In 1962, I gave a version of the following problem to 25 Third-Grader Students (13 Native Puerto Ricans, 12 from The States) at our Campus School, Inter American University, San Germán, Puerto Rico. Each child received a DIFFERENT set of 3 numbers -- so copying from the next kid wouldn't help. Using a number trick and colored charts, each child answered ALL QUESTIONS CORRECTLY. Can you? (See an associated file, COLORED MULTIPLICATION TABLES, for methodology.)Is each of these numbers (exactly) divisible by 144? And, if not, why not? (To make a CHOICE, click in the associated eyelet. To remove the REPLY, click on "OK".)
Kid, did you do as well as our Campus School Kids? Please see below for Solution and Explanation.
Is each of these numbers (exactly) divisible by 144? And, if not, why not?
- (A) 1729306448
- (B) 1825906446
- (C) 1724906448
144 = 16 X 9. And there is an Algorithm (described in an associated file) for Factor 16, with another Algorithm for Factor 9. As I show there:
- A ("decimal") number has 16 as a factor if, and only if, the last 4 digits of the number forms a multiple of 16 -- the number preceding these don't matter. (Kids discover this by coloring "the 16-pattern": the multiples of 16 -- obtaining a pattern which repeats every 10000. Why? Because 16 = 2 X 2 X 2 X 2, which is a subpattern of 10 X 10 X 10 X 10.)
- A ("decimal") number has 9 as a factor if, and only if, the SUM OF ITS DIGTS FORMS A MULTIPLE OF 9 Thus, 1 + 4 + 4 = 9, so 144 has a factor 9. Keep adding the digits until a single digit (9) is obtained. You can also test by "casting out the nines" formed by the digits.
- A ("decimal") number has 144 as a factor if, and only if, it passes both the above tests. Now, consider, 1729306448. Its last 4 digits, 6448 forms a multiple of 16: 6448 = 16 x 403. So it passes the first test. But, 1 + 7 + 2 + 9 + 3 + 0 + 6 + 4 + 4 + 8 = 44 and 4 + 3 = 7. So this number, when divided by 9, would yield remainder 8. (You can also test by casting out the nines. Cast out the 0 and 9 digits in the number; cast out 7 + 2 = 9; cast out 6 + 3 = 9; cast out 1 + 8 = 9. This leaves the digits 4 + 4 = 8, yielding remainder 8, when divided by 9.) Hence, it fails both tests, clearly not a multiple of 144.

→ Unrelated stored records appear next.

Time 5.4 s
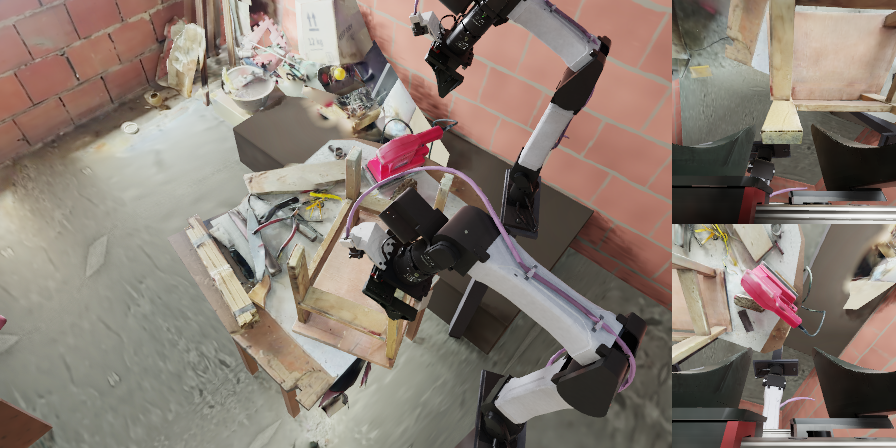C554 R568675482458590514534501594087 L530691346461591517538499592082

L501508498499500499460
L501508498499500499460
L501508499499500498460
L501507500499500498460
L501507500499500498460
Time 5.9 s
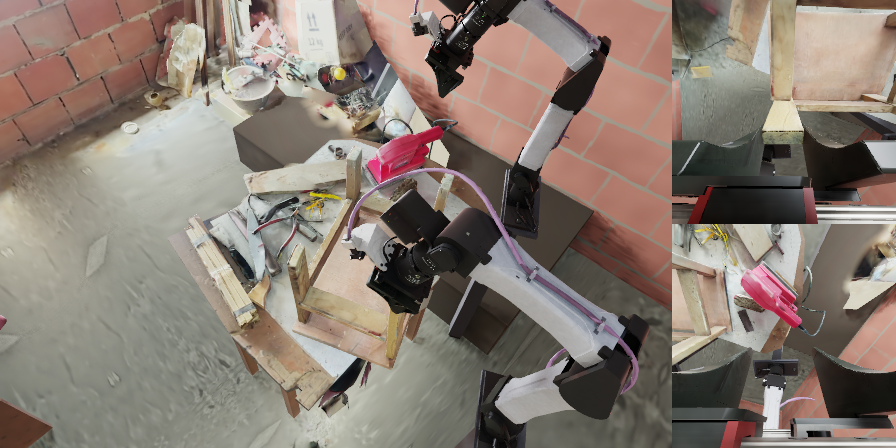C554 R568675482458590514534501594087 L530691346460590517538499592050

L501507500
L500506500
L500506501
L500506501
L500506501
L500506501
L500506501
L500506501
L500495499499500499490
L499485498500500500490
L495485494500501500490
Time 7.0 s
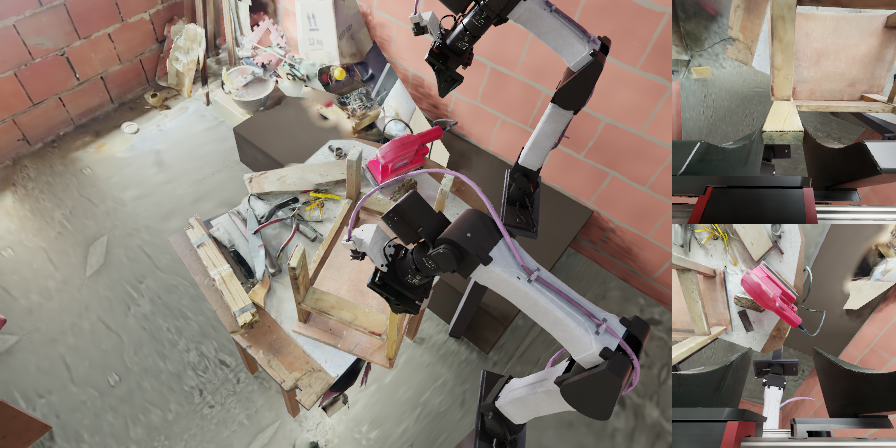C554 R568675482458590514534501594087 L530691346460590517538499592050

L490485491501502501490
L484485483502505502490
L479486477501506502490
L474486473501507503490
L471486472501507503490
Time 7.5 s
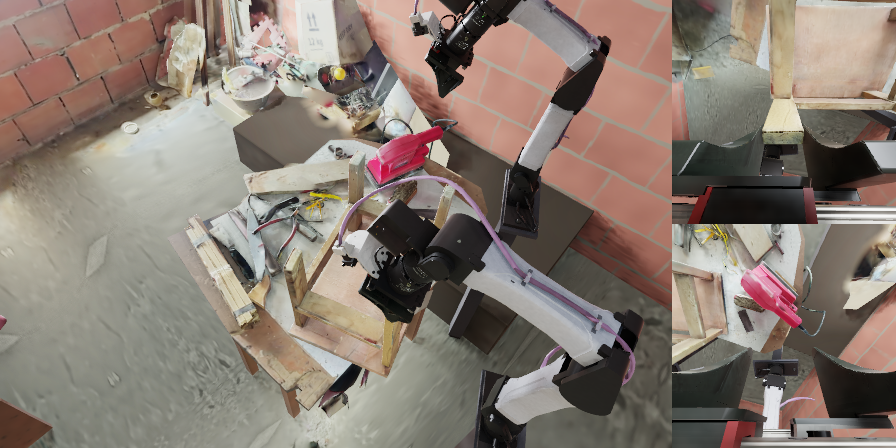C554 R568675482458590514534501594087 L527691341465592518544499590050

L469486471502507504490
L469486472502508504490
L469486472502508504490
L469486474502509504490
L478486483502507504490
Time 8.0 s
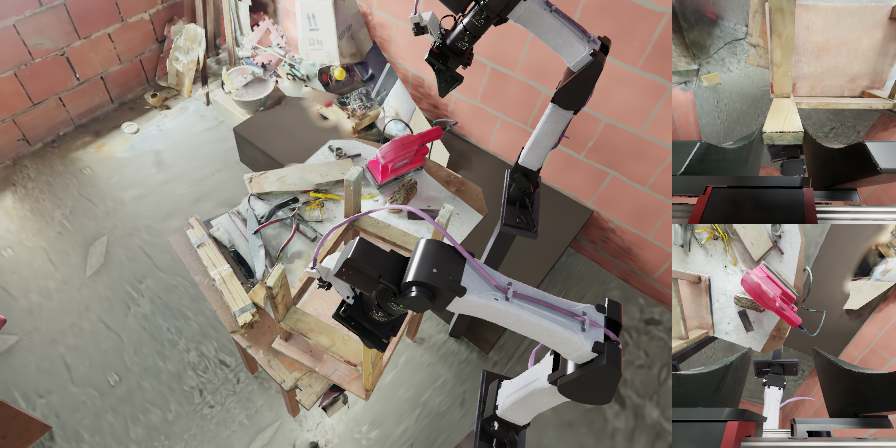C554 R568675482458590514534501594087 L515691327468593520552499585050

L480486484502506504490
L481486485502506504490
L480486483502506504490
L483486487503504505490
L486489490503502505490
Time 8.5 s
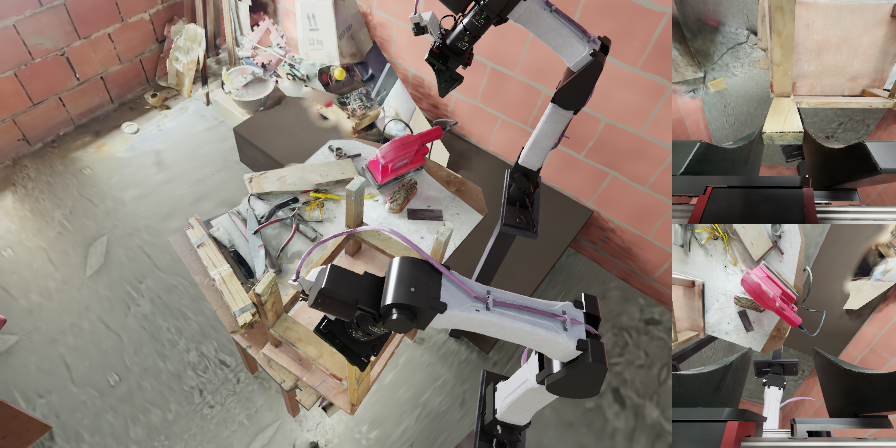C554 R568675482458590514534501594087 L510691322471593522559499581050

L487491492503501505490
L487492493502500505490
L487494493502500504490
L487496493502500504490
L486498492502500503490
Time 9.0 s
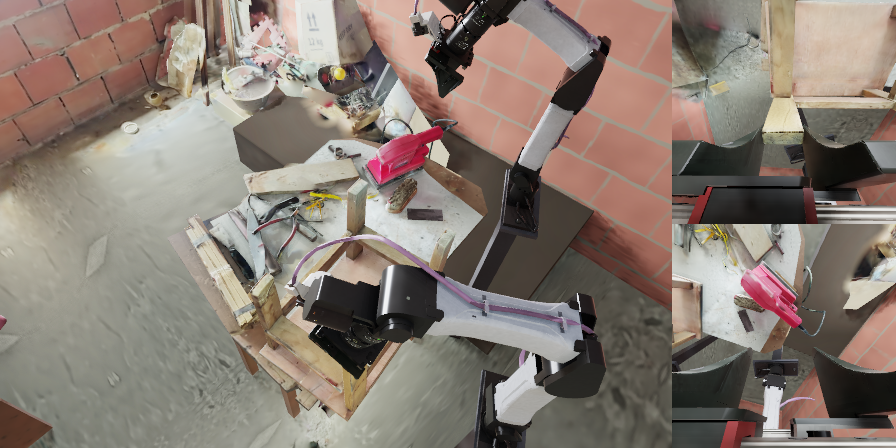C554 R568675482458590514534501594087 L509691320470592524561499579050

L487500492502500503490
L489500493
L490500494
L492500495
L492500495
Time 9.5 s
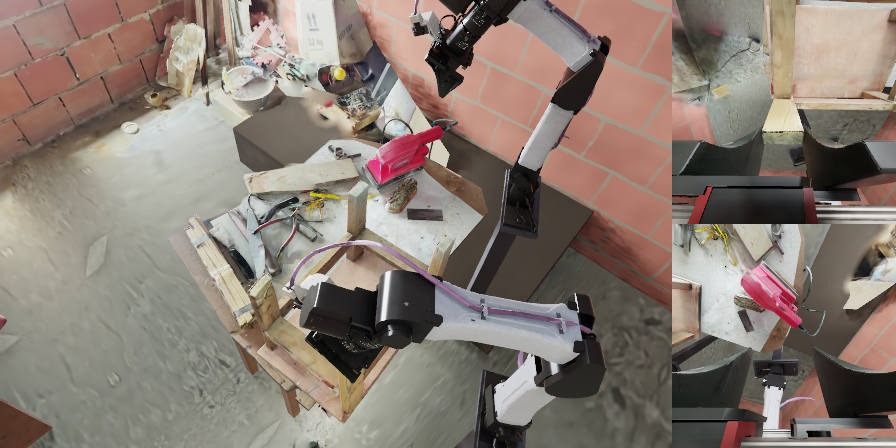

Next, consider number 1825906446. It passes the fails test (the 16-test) by way of the last 2 digits. (If 6448 passes in the first number, 6446 will fail by 2 in this second number.) What about its 9-ness? 1 + 8 + 2 + 5 + 9 + 0 + 6 + 4 + 4 + 6 = 45, and 4 + 5 = 9, so the number is divisible by 9. (You can also cast the nines: 1 + 8 = 9; 9 + 0 = 9; 5 + 4 = 9; leaving 2 + 6 + 4 + 6 = 18, and 1 + 8 = 9, so 9's cast out.) So, it passes the second test (9-test). But th 16-failure indicates it is not a multiple of 144.
Finally, consider 1724906448. It has the same last 4 digits (6448) as the previous number and we established that this passes the first test (the 16-test). What about its 9-ness? 1 + 7 + 2 + 4 + 9 + 0 + 6 + 4 + 4 + 8 = 45, and 4 + 5 = 9. (You can also cast out the nines: 9 and 0; 7 + 2 = 9; 1 + 8 = 9; leaving 4 + 6 + 4 + 4 = 18, and 1 + 8 = 9.) It passes the second test (9-test). Having passed both tests, you find its a multiple of 16 X 9 = 144. In fact, 1724906448 = 144 X 11978517.
Charlotte?
This is neither a trick problem nor a trivial problem. Students need to know factoring methods to do ordinary arithmetic. And this prepares them for algorithms in general mathematics and for conservation laws in physics.